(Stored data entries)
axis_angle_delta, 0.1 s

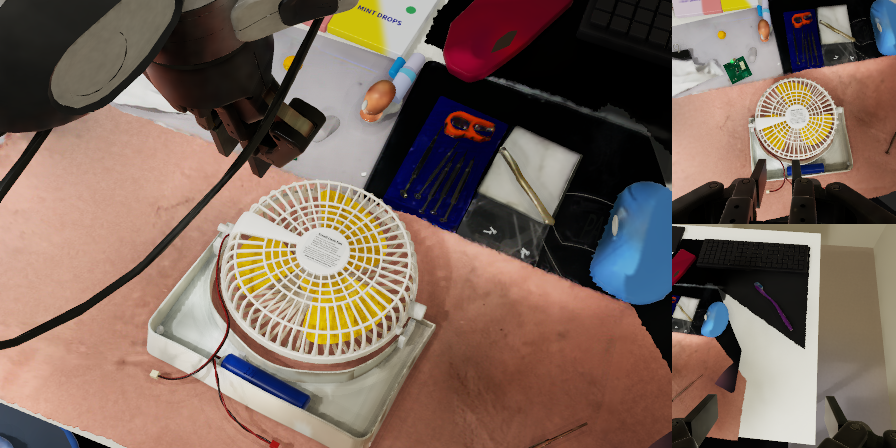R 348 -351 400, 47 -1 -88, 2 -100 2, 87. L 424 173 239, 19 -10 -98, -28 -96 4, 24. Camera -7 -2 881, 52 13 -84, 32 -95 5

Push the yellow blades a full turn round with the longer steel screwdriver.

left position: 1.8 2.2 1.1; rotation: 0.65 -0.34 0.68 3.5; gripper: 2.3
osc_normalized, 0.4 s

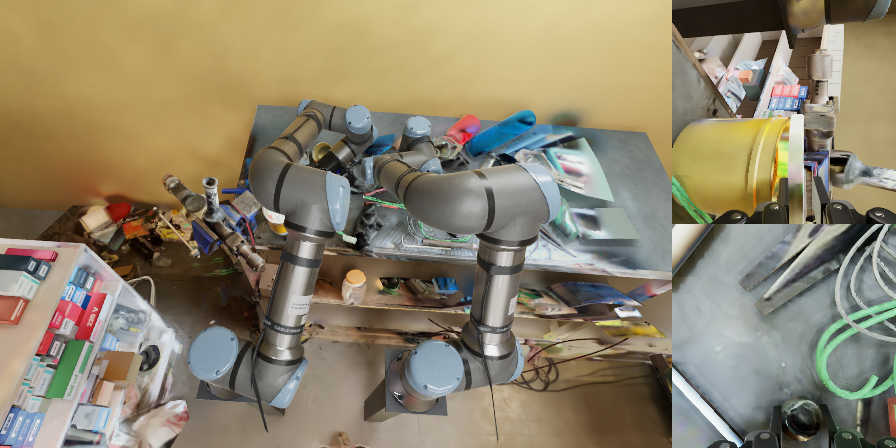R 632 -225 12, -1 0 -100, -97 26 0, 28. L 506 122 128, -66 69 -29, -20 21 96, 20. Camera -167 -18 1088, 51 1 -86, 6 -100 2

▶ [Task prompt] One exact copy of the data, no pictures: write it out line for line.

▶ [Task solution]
axis_angle_delta, 0.1 s

R 348 -351 400, 47 -1 -88, 2 -100 2, 87. L 424 173 239, 19 -10 -98, -28 -96 4, 24. Camera -7 -2 881, 52 13 -84, 32 -95 5

Push the yellow blades a full turn round with the longer steel screwdriver.

left position: 1.8 2.2 1.1; rotation: 0.65 -0.34 0.68 3.5; gripper: 2.3
osc_normalized, 0.4 s

R 632 -225 12, -1 0 -100, -97 26 0, 28. L 506 122 128, -66 69 -29, -20 21 96, 20. Camera -167 -18 1088, 51 1 -86, 6 -100 2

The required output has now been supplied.